In May 2018, a senior Air Force officer published the first of several articles on War on the Rocks (WOTR). A disclaimer acknowledges WOTR’s rare decision to publish the author under a pseudonym given the apparent “serious risk” to his career. This officer, since revealed as (now retired) Colonel Jason Lamb, gained something of a cult following for his views on the service’s talent management system. Not that his views were unique; on the contrary, Lamb’s work became a popular topic of discussion precisely because he was expressing what we knew to be true. There was (and is) a chasm between the values the Air Force advertises and the values it reinforces through compensation, recognition, and promotion. This is why I decided to leave the Air Force. At 13 years. With “only seven left ’til retirement.” Because I could no longer stick with an organization not serious about fixing its own problems.
This article was going to continue my own exploration into that failure. Then I came across the 136-page report published by the Fort Hood Independent Review Committee. Shared by a connection of mine on this platform, the report highlighted multiple failures in how Army and Fort Hood senior officers cared for soldiers. Despite millions of dollars and new job titles and programs, DoD as a whole continues to suffer from harassment (sexual and otherwise), assault (sexual and otherwise), and more broadly a climate that can fluctuate from brilliant and leading-edge to ominous and Darwinian. Now I’m infuriated. When will we get serious? When will we stop “talking” and put our money where our mouths are?
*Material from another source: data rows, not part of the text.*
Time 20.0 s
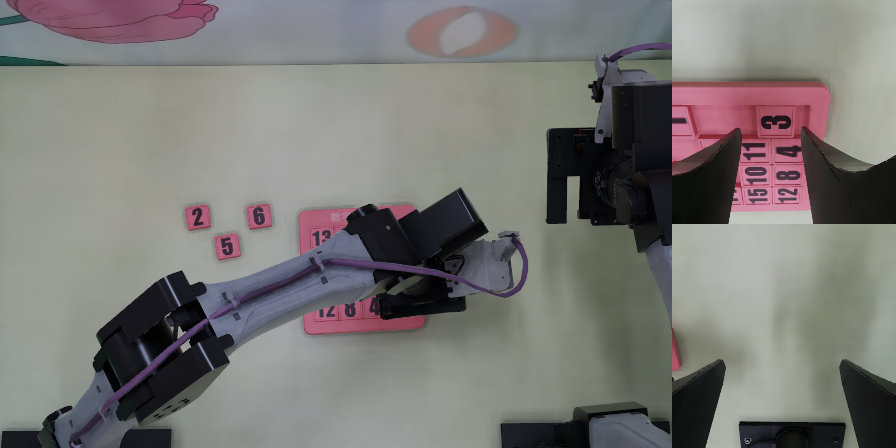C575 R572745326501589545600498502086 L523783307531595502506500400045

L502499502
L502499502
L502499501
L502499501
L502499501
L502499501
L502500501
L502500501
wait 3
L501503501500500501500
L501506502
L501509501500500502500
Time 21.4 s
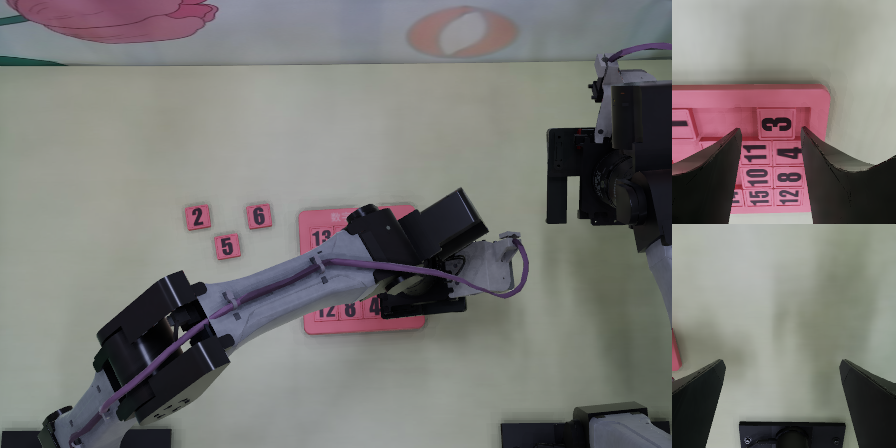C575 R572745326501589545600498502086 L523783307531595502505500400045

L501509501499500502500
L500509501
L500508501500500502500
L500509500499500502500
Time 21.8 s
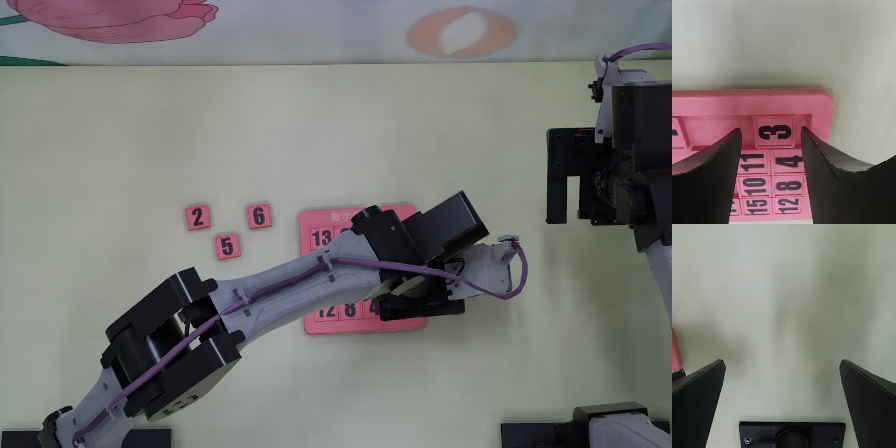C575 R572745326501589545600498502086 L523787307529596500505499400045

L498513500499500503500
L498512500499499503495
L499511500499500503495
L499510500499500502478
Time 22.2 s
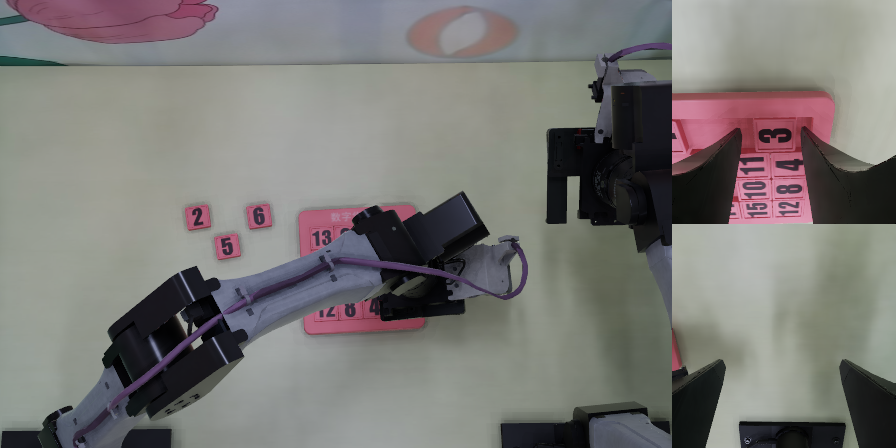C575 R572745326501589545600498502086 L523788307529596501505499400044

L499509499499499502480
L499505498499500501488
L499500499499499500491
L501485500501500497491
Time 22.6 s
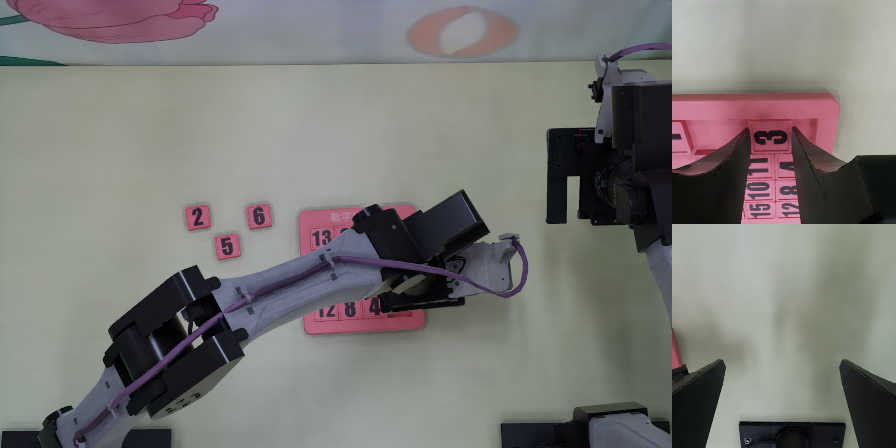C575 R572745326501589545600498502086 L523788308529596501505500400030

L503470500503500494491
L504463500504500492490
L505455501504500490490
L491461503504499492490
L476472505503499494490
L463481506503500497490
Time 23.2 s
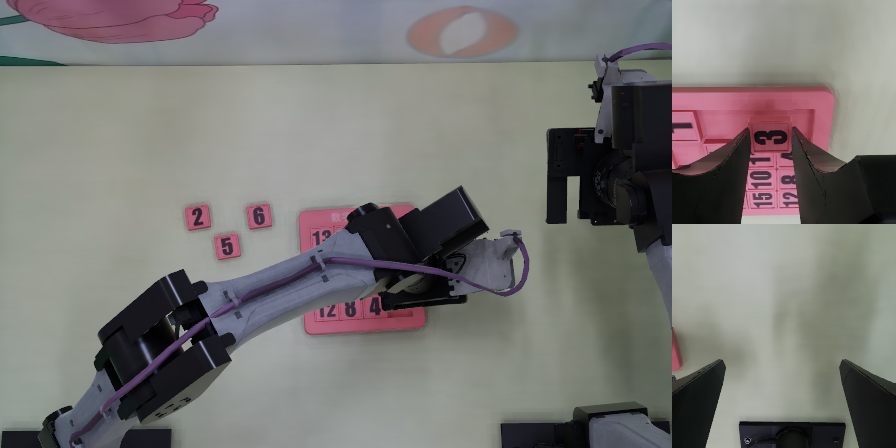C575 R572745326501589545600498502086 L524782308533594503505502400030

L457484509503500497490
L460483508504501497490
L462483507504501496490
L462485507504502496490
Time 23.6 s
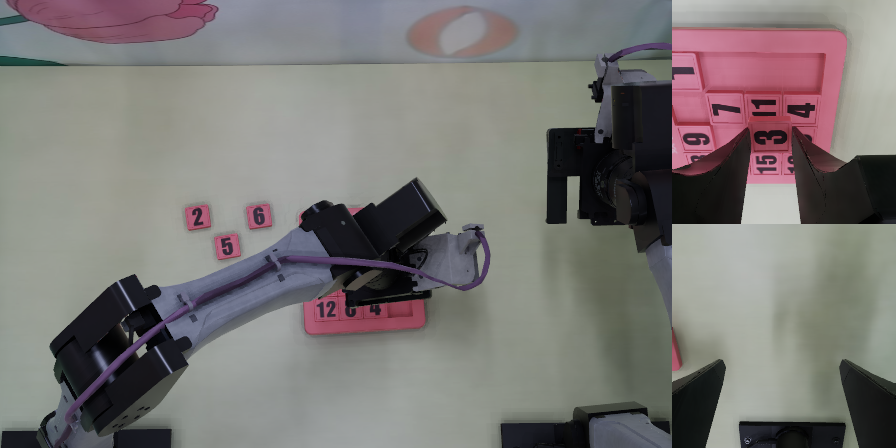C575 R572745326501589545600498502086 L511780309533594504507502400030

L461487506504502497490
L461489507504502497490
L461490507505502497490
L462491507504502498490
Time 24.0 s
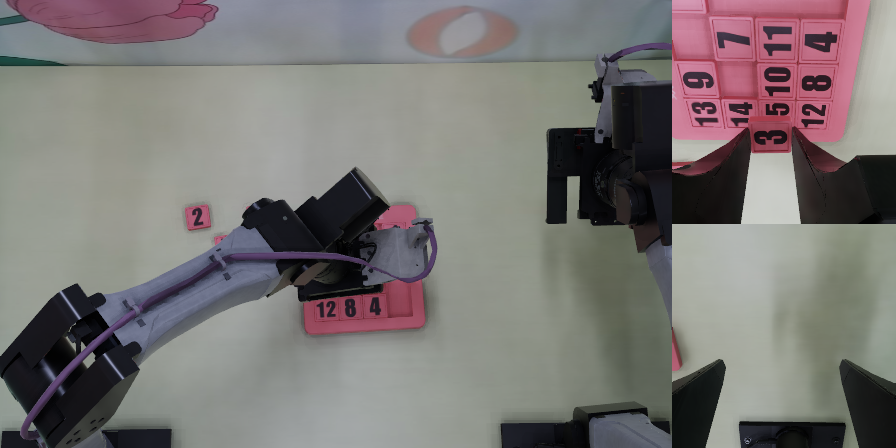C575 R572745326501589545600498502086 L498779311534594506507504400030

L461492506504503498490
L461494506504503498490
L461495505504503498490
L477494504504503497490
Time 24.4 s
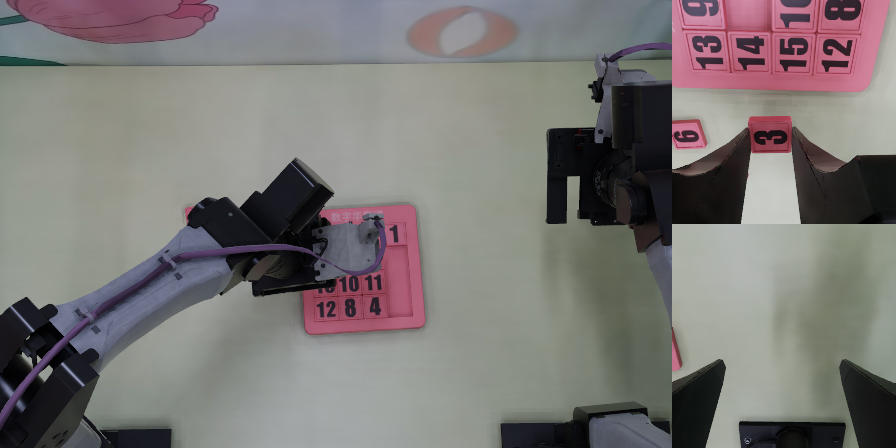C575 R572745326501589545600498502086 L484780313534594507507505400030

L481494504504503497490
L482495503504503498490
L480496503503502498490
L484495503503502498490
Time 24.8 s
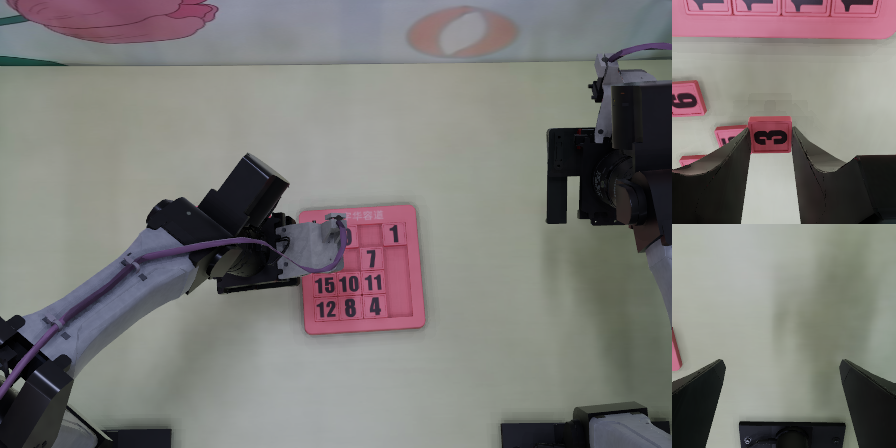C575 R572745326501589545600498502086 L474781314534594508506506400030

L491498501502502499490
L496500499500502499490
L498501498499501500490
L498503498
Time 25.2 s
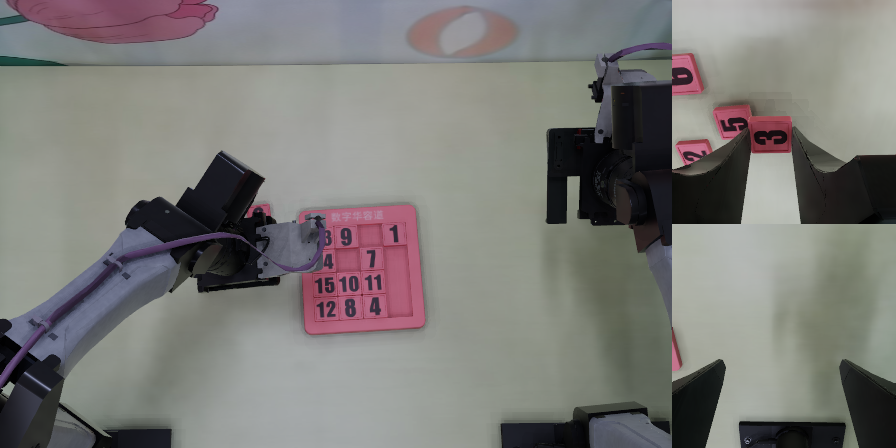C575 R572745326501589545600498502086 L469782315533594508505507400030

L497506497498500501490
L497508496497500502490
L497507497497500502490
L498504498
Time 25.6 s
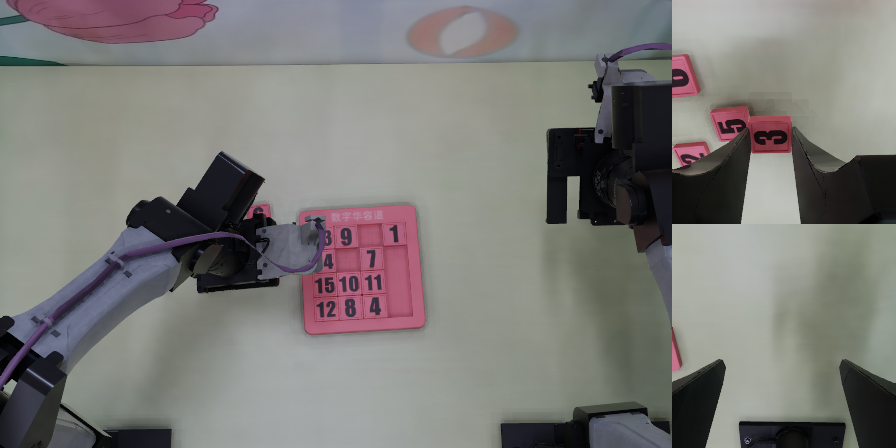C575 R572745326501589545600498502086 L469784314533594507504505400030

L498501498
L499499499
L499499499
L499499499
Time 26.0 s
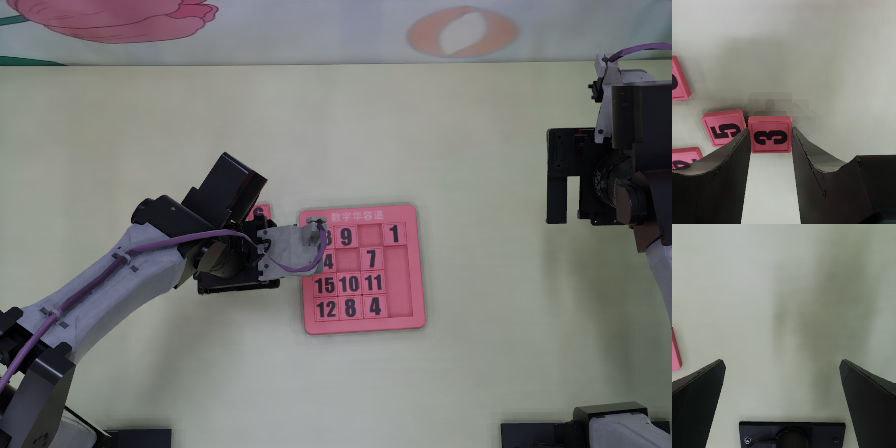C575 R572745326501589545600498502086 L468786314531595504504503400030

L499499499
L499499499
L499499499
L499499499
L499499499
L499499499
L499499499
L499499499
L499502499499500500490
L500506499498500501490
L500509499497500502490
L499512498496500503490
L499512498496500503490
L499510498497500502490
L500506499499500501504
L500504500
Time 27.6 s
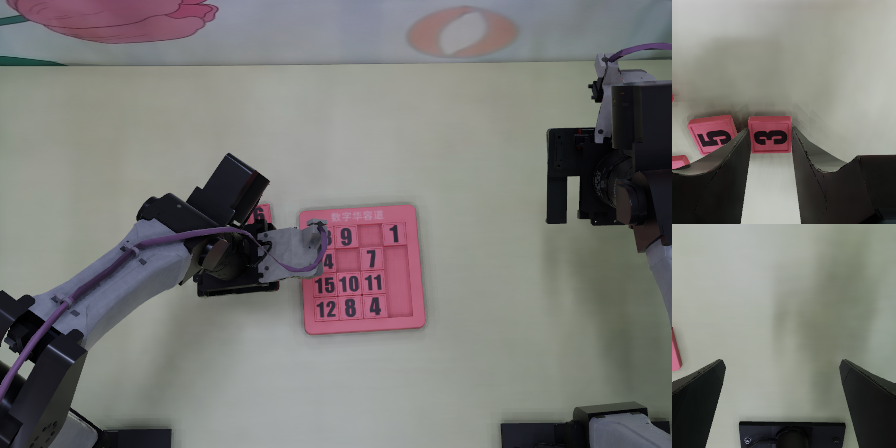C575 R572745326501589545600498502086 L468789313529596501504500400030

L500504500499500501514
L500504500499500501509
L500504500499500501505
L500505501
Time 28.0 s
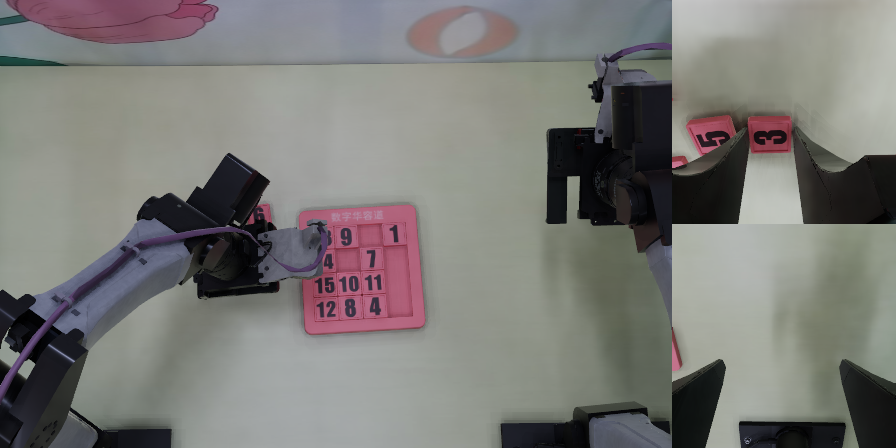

When will we choose to lead those men and women relying on us to care for them? Not to mention their families? I post often on leadership and receive comments recommending we “keep having the conversation.” Fine. You keep talking. I need to move onto something else.
Fort Hood is but one example of our failure. The fathers Ben Killoy aims to help are another. Countless more men and women of integrity, arriving at basic training or an officer candidate program motivated to serve their country and “give back,” stand to become thousands more. I’m serious and getting after it.
Are you?
I published this post first on LinkedIn on December 10th, 2020. I decided it was worth publishing to my own page and beyond, for the same reasons I discuss on the body of the piece. “Unwritten rules” and the “worst-kept secrets” about what we say vs. what we do has led to failure after failure. At every level. If we purport to hold the higher moral ground, we’d best think through and discuss what that means and get serious about earning the trust often placed in us implicitly.